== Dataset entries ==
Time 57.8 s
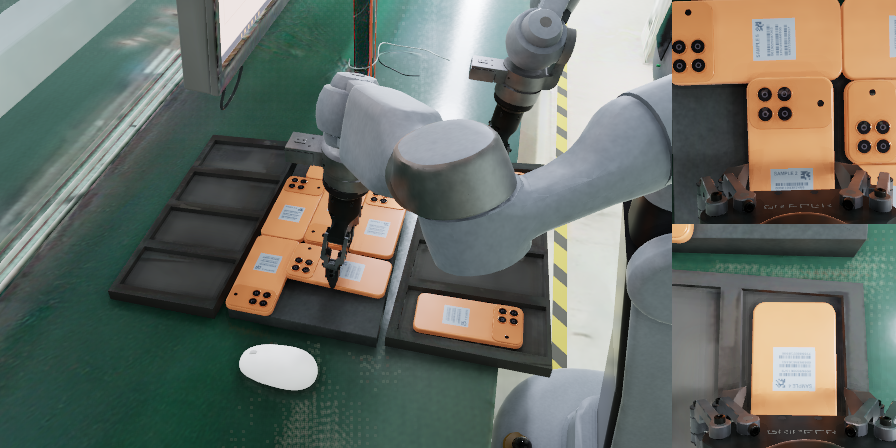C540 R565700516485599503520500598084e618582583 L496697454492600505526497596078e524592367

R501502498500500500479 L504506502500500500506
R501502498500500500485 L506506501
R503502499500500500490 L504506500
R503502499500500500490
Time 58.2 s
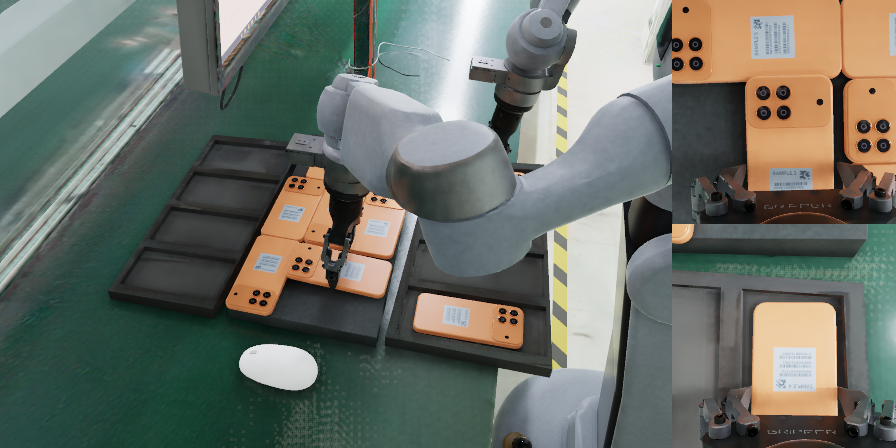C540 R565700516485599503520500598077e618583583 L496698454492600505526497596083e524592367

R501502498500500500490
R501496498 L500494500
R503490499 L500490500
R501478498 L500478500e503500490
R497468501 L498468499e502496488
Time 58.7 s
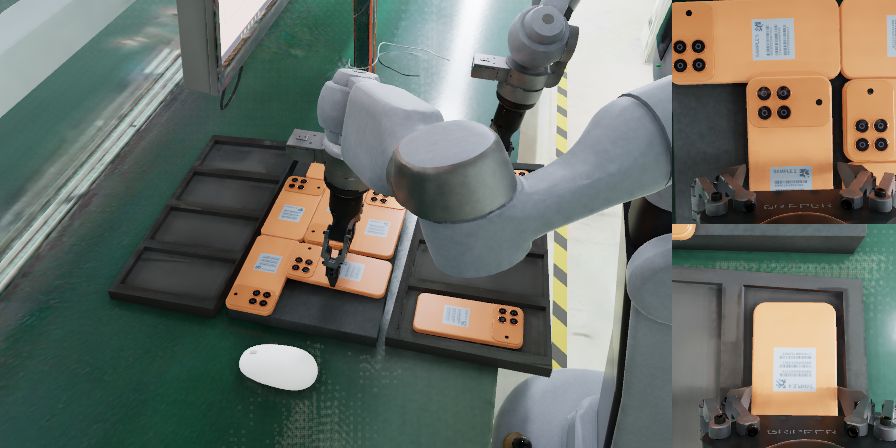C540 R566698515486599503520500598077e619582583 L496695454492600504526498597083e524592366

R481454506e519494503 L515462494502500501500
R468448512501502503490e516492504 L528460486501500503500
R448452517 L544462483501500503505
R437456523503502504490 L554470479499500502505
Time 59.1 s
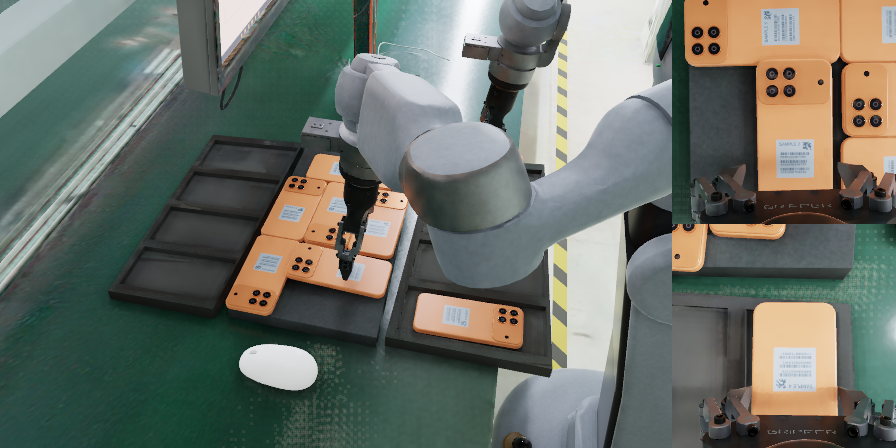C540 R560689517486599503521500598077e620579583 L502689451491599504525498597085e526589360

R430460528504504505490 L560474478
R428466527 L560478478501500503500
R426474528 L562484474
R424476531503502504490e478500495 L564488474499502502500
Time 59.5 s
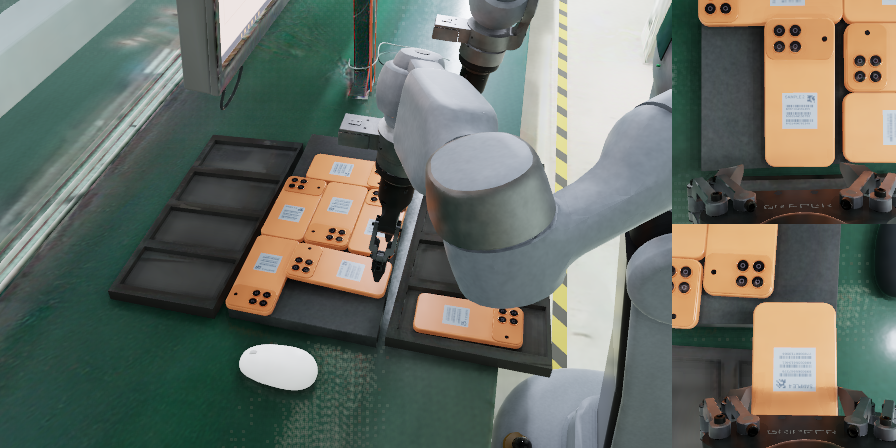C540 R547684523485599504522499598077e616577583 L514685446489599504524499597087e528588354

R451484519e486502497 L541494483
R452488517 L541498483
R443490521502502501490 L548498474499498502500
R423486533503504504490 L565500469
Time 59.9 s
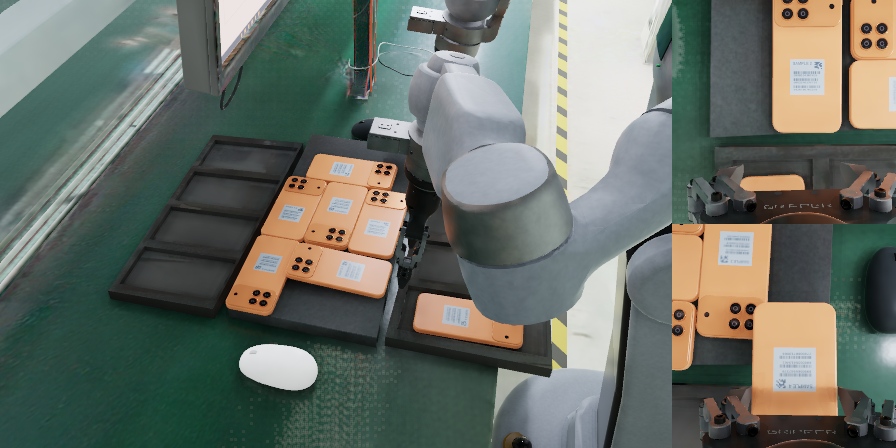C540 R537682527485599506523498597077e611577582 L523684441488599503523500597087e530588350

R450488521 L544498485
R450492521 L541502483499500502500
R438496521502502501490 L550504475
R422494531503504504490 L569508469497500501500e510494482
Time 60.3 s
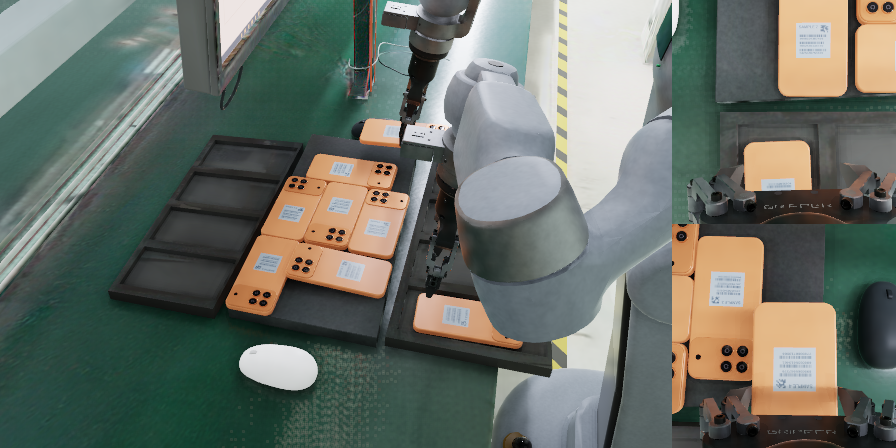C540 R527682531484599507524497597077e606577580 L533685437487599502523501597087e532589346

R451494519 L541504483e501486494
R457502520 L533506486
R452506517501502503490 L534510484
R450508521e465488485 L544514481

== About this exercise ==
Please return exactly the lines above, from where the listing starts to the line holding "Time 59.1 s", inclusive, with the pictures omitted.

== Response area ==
Time 57.8 s
C540 R565700516485599503520500598084e618582583 L496697454492600505526497596078e524592367

R501502498500500500479 L504506502500500500506
R501502498500500500485 L506506501
R503502499500500500490 L504506500
R503502499500500500490
Time 58.2 s
C540 R565700516485599503520500598077e618583583 L496698454492600505526497596083e524592367

R501502498500500500490
R501496498 L500494500
R503490499 L500490500
R501478498 L500478500e503500490
R497468501 L498468499e502496488
Time 58.7 s
C540 R566698515486599503520500598077e619582583 L496695454492600504526498597083e524592366

R481454506e519494503 L515462494502500501500
R468448512501502503490e516492504 L528460486501500503500
R448452517 L544462483501500503505
R437456523503502504490 L554470479499500502505
Time 59.1 s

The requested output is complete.